1
Two glasses of water.
One meal.
Four white-washed walls.
No windows.
One seamless door with a tray slot.
One blinking red light in the corner. Definitely a camera.
One table.
Two hardback chairs.
Three bathroom breaks.
Seven hours.
I'd slept away some of those hours. Woken with a crick in my neck, slumped over in the chair with my cheek plastered to the table, eyelashes damp with the tears that had escaped my subconscious like little thieves in the night.
I wasn't in rehab.
Yet.
This wasn't the Center for Reform and Rehabilitation.
I was still at the Guard station by the wall checkpoint. After I'd been discovered and hauled off the back of Roman's truck, the guards had marched me straight into this cell and I hadn't been moved.
Discovered. That wasn't the right word. I hadn't been discovered. I'd been turned in by Roman. Betrayed by the man I'd trusted with my life.
The scene played over and over inside my head like a haunted movie clip with a will of its own.
Roman cutting the engine at the Guard checkpoint just inside the wall. He hadn't done that on the way out, he'd just let the engine idle for a couple of seconds before driving on.
Silence. The guard hadn't asked him to stop. Hadn't demanded he step out of the vehicle. That's not how it had happened.
"Who's the officer on duty?"
"Sergeant Mackintosh."
"I need to see him."
And I'd thought, Seriously, Roman? Your business couldn't have waited? Of course it couldn't have waited. Not when that business was turning me in, handing me over to the Guard.

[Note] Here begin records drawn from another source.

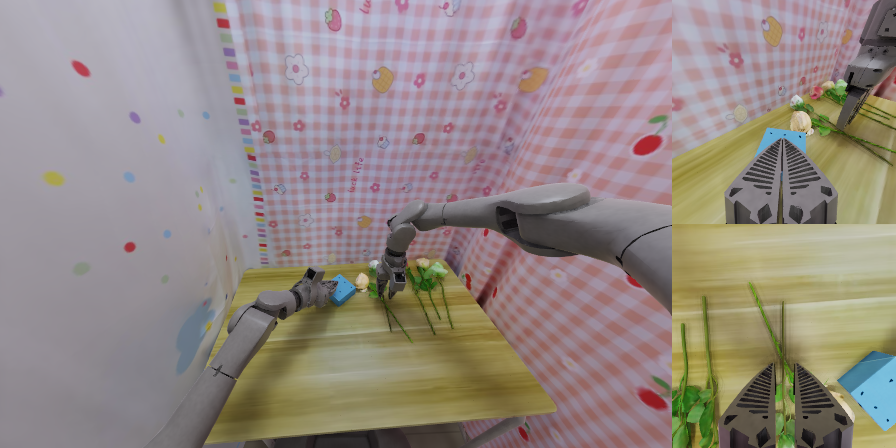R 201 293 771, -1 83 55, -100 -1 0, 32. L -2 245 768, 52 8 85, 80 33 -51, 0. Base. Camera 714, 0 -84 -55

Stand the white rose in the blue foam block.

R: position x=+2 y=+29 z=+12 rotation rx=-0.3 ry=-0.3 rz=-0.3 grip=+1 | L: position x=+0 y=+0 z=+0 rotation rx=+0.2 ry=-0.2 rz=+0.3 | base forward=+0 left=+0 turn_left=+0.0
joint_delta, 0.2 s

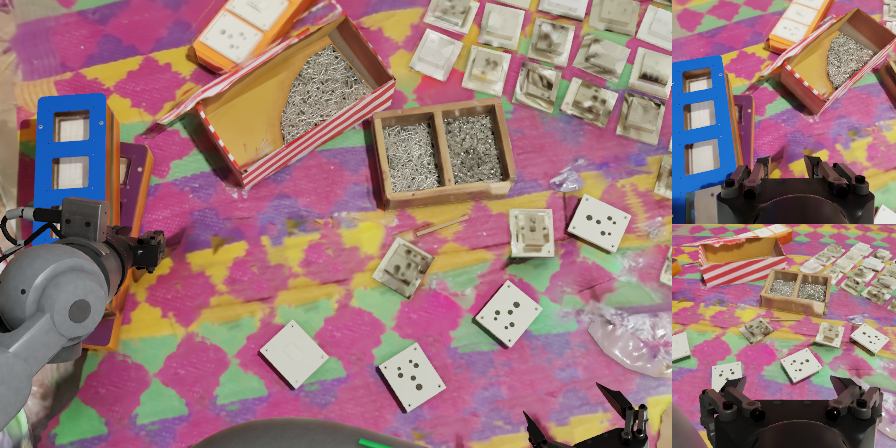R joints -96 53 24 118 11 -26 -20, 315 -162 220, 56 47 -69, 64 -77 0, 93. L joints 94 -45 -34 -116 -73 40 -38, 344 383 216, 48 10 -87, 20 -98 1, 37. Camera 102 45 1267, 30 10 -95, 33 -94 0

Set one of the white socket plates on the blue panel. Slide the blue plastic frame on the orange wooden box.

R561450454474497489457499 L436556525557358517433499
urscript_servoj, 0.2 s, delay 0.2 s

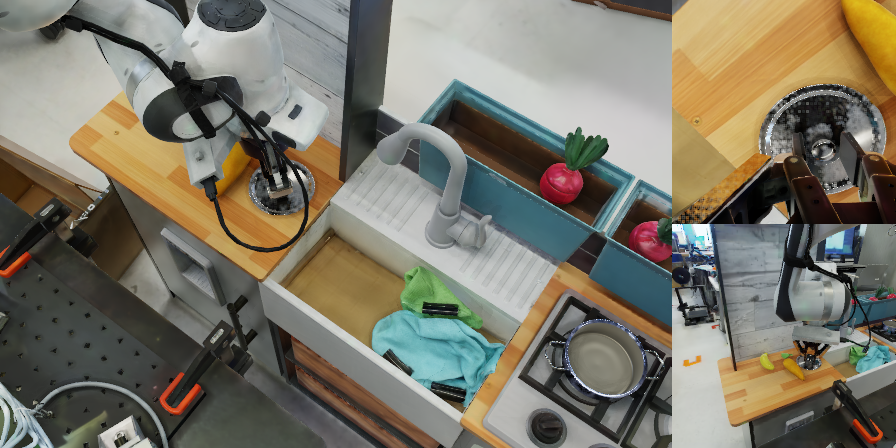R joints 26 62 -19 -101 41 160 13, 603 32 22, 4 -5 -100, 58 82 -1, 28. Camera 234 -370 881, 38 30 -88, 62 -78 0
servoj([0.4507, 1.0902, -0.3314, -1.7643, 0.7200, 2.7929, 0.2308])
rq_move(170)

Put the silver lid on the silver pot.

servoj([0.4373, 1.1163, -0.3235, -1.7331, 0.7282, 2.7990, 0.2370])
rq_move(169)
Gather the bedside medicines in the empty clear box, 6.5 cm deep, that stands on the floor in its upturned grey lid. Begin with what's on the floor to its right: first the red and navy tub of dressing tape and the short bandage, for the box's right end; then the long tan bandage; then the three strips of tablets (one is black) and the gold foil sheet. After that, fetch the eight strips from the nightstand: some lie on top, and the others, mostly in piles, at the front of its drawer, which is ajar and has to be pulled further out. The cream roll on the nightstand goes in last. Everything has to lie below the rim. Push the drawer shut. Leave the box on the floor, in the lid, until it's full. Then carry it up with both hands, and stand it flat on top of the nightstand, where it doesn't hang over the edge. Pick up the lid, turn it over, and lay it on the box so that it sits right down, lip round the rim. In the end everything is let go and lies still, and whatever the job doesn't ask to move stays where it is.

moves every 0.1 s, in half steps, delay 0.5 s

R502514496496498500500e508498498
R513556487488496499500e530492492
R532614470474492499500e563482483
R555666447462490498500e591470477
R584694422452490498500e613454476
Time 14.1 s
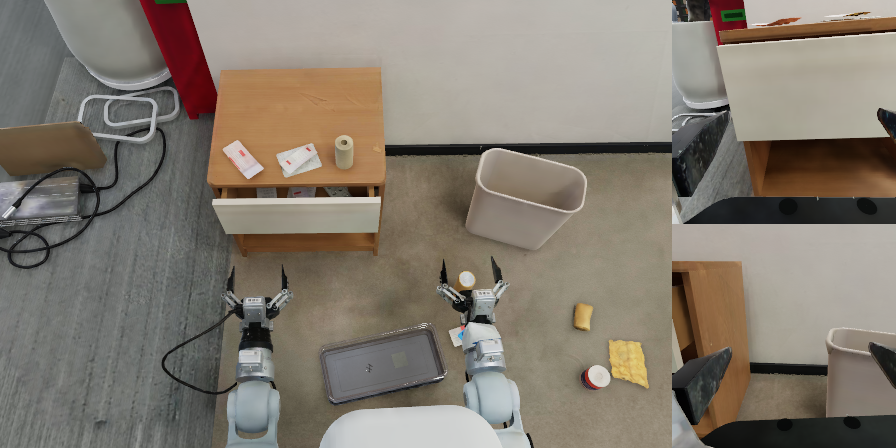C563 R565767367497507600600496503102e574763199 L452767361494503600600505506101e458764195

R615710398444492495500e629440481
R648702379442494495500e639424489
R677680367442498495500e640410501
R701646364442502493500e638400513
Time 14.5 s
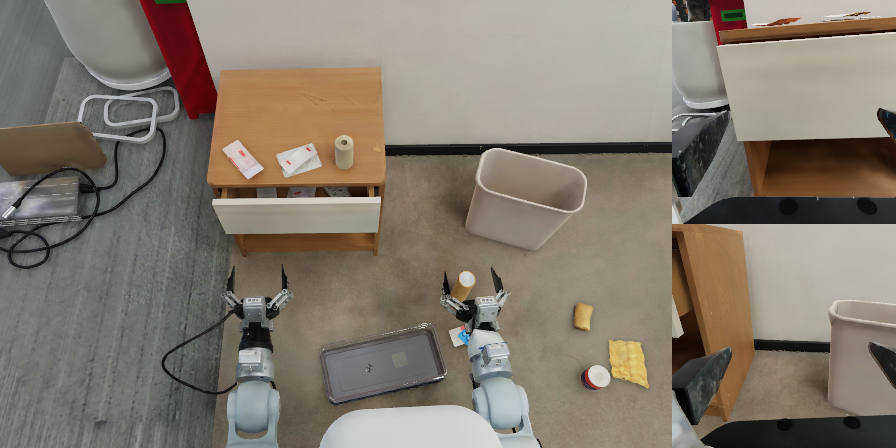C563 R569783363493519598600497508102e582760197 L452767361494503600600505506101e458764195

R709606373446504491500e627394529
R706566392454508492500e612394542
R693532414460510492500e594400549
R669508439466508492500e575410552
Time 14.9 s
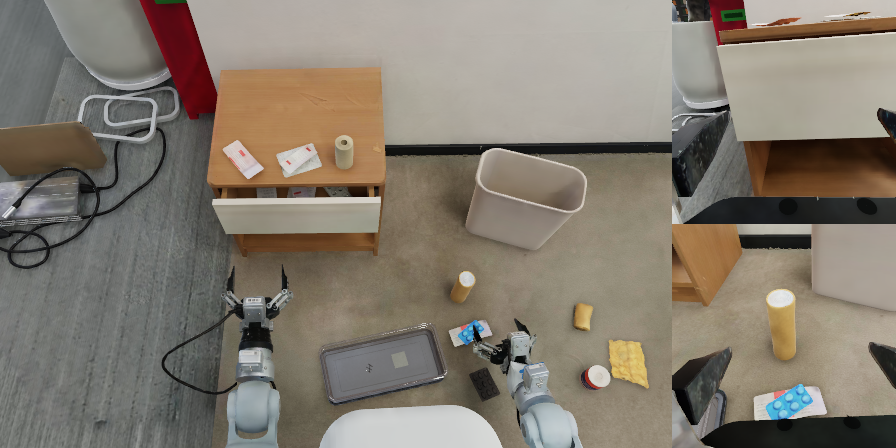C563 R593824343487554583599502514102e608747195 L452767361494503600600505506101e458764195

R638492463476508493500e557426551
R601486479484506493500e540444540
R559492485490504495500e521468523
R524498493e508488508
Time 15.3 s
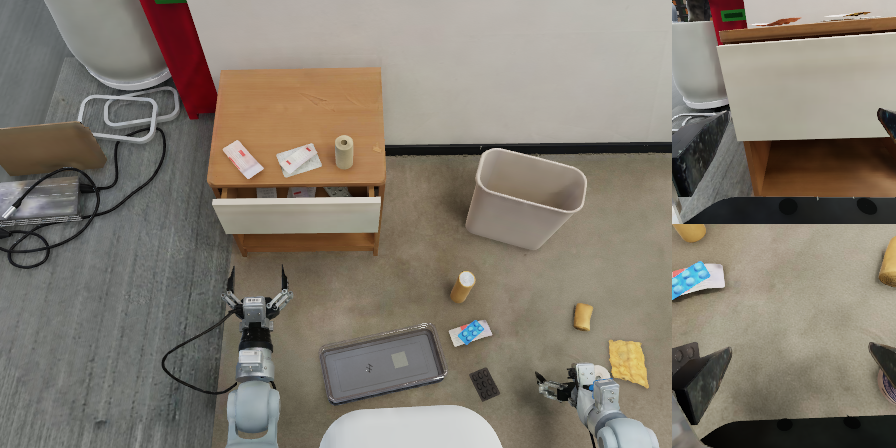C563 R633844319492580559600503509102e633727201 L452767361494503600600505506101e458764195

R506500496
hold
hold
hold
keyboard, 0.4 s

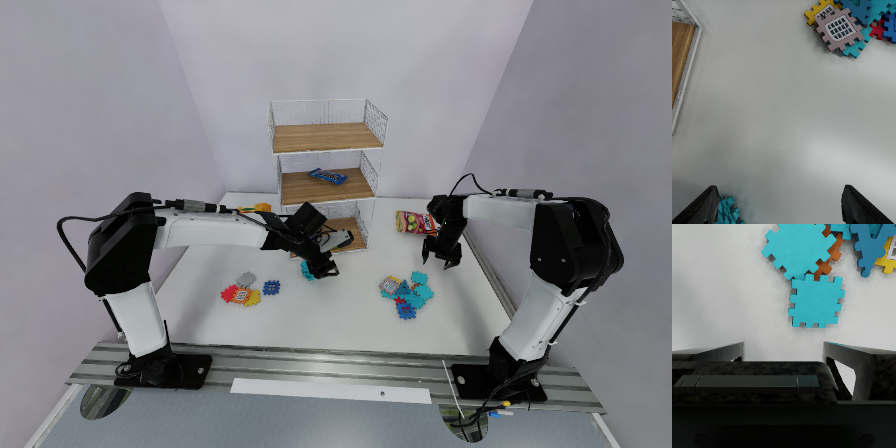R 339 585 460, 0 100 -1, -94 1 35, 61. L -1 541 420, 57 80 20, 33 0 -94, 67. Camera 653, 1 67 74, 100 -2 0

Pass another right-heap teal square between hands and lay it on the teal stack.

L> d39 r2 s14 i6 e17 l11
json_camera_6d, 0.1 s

There was no room inside me for doubt.
No margin for me to grasp for with desperate, hopeful fingertips.
Roman had stood there, side by side with the decorated officer, watched without guilt or regret or shame, as I'd been marched right passed him and into this cell.
My world had shattered and, hours later, it still felt like that, all splintered edges and rapier points and jagged holes and the movie clip played on and over and over and on and over.